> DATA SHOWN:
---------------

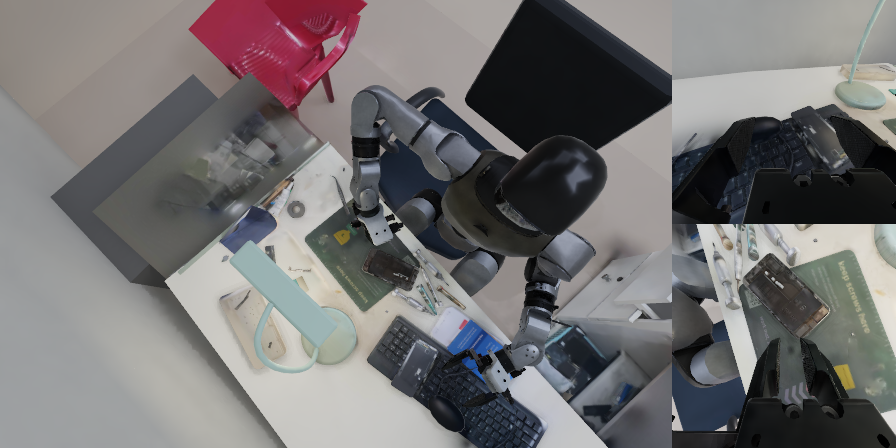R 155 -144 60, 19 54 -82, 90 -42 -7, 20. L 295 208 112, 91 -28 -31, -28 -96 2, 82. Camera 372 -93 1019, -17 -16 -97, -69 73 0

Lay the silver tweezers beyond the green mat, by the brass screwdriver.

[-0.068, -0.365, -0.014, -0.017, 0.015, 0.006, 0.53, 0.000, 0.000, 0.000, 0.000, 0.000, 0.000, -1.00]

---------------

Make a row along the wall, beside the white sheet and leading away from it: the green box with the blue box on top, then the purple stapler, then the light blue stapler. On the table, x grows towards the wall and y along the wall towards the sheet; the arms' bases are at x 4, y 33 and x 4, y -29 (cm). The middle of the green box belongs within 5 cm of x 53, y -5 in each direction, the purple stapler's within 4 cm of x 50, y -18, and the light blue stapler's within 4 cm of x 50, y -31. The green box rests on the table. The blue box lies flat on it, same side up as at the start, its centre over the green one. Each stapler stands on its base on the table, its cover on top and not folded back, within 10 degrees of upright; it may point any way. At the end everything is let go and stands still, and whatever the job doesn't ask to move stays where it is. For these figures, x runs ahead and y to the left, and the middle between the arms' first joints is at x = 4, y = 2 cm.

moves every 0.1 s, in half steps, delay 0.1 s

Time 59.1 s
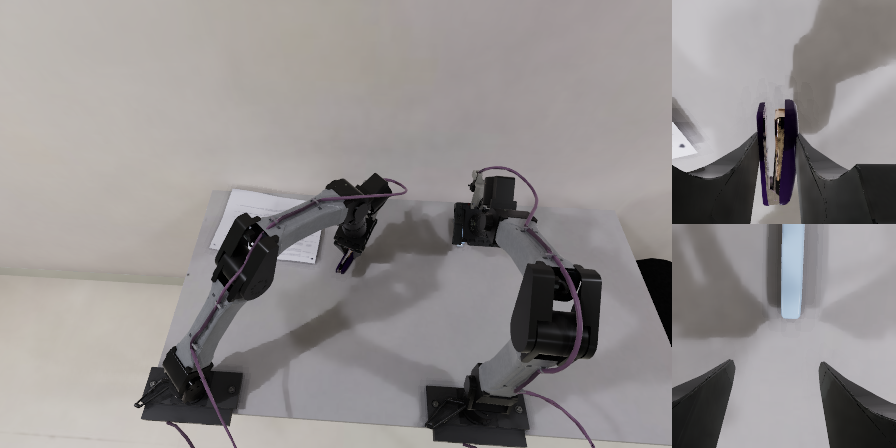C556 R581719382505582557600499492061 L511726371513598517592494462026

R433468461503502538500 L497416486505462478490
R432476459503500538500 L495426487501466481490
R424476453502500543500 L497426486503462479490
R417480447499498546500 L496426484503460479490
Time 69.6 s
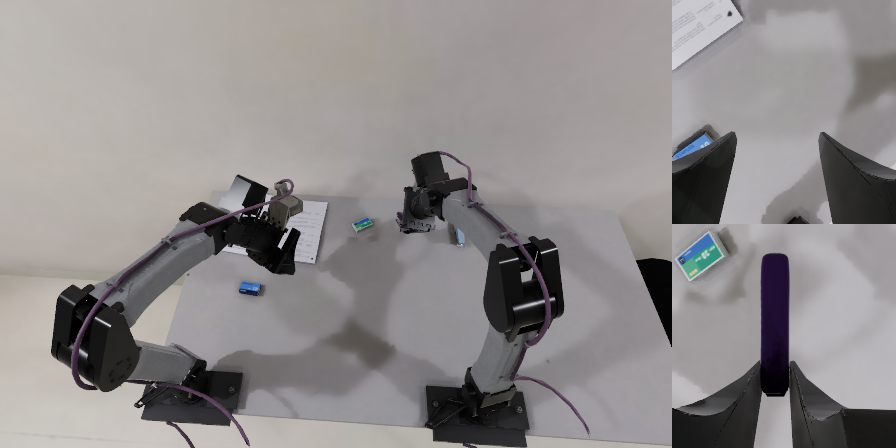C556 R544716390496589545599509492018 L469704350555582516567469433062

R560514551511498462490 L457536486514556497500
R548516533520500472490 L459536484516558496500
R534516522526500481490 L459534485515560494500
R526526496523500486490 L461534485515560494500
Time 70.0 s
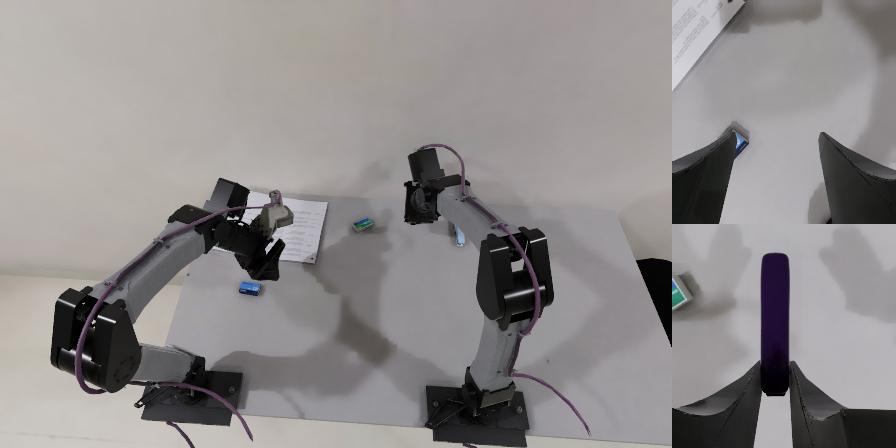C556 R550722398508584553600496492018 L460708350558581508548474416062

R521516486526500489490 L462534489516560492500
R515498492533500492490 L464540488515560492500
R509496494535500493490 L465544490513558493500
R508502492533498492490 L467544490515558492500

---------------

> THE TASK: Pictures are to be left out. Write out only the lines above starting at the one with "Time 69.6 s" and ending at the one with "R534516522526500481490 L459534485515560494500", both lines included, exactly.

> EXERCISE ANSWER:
Time 69.6 s
C556 R544716390496589545599509492018 L469704350555582516567469433062

R560514551511498462490 L457536486514556497500
R548516533520500472490 L459536484516558496500
R534516522526500481490 L459534485515560494500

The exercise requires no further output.